Caching, Service Workers and streaming

There are various ways to improve performance, and reduce load on your server.

Caching

Storing data, in order for future requests to be served faster, is known as caching. The place where it’s stored is called a cache. Caching is either done because the data was expensive to compute, or because the cache is physically closer to where the data will be needed. That’s what a CDN is – a distributed cache with multiple locations across the globe, where the user will automatically connect to the one that’s geographically closest to them.

Eagerly pregenerating assets in a build step, like we’ve seen in the previous chapter, is one kind of caching. Another kind is to store the result of one request for future requests to the same URL (either in a CDN, an in-memory cache of your server, on using Redis or similar). This offers more flexibility and finer granularity, but has the disadvantage that the first request (until the cache is populated) will be slow.

The thing that’s generally very difficult to get right with caching is cache invalidation: the question of when and how to remove a result from the cache, because it’s no longer up to date. With static site generation, we typically just regenerate the whole site every time any part of it has changed. This is very easy to implement and reason about, but for websites with millions of pages, it usually takes too long. Another strategy is to set a time-to-live: tell the cache that it should invalidate an entry if it’s older than a certain number of seconds, minutes or days. This is also easy to implement, but means that when you update a page, visitors will still see the old version of the page until it expires. There are many more caching strategies, each with their own subtleties to consider.

HTTP caching

If you want to improve performance and reduce load on your server, HTTP caching is usually the first level of defense. You do so by setting certain HTTP headers in your server’s HTTP response, which will be picked up by the browser and/or a CDN.

In Mastro, you can pass plain JS objects (or standard headers) to the htmlResponse function (or to the standard Response constructor).

The MDN article on HTTP caching, or this guide to HTTP caching are both good places to start reading.

Service Workers

A Service Worker is a piece of JavaScript that you can add to your website, which then is installed to, and runs on your users’ browsers. One use-case is a programmable caching proxy. Another is using Mastro to do routing and HTML-rendering directly inside a service worker. But be sure to understand the Service Worker life-cycle before you add one to your production website.

Read about different ways to think about Service Workers: HTTP proxies, offline-capable web apps, or free frontend servers.

HTTP Streaming

Caching is great, but sometimes it’s not an option – for example when you need the absolute newest data from the database. To improve performance in a case like that, you should consider HTTP streaming, where each chunk of the HTML page is sent from the server as soon as it’s ready. That way, a user may already see the first row of a big data set in their browser, while the last row hasn’t even been read out from the database yet.

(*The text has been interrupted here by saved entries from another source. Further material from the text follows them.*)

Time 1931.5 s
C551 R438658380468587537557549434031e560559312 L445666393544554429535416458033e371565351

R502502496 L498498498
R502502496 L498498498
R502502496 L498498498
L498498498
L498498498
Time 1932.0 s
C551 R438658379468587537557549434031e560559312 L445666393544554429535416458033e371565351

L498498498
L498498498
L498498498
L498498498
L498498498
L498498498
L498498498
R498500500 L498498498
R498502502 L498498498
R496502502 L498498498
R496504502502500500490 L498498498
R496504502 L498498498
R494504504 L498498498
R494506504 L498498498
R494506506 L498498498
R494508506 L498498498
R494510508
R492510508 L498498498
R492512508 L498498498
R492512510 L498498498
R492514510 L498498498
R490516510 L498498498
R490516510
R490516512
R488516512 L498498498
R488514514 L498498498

To support it, all you have to do, is not break it on any level of the stack: from the database driver, to the HTML templates, all the way to your web hosting provider and CDN proxy. If there’s an await or similar anywhere in that chain, which blocks until the whole page is loaded, then it cannot be streamed.

For an example, see HTML Streaming in the docs.

Server-Sent Events (SSE)

To stream data (usually JSON), a very simple and common format is server-sent events (SSE). An example use-case is streaming in responses from an LLM like ChatGPT. A simple SSE server might look like:

routes/sse.server.ts

import { sseResponse } from "@mastrojs/mastro";

export const GET = () => {
  return sseResponse(generator());
};

// JS generator returning an AsyncIterable
async function* generator() {
  yield { i: 1 };
  yield { i: 2 };
  yield { i: 3 };
}

Copied!

If you’re using a GET request and no custom headers, you can use the browser-built-in EventSource to consume the SSE stream on the client. If you’re using HTTP POST, use custom headers, or just want a more modern client that returns an AsyncIterable, use the tiny fetch-event-stream library.

Play around with the Mastro example of server-sent events!

WebSockets

Server-sent events discussed above are unidirectional. If you also need to send data back from the client to the server, you can do so either via normal HTTP POSTs, or if you want a streaming connection, then use WebSockets. This is often used for real-time bidirectional communication like a chats between users.

To write a web socket server, use Deno.serve with Deno.upgradeWebSocket, or Bun.serve with the websocket parameter. Although the Node.js issue was closed when it got a built-in WebSocket client, as of Node.js v25, there is still no built-in WebSocket server functionality and you’d need to use a library.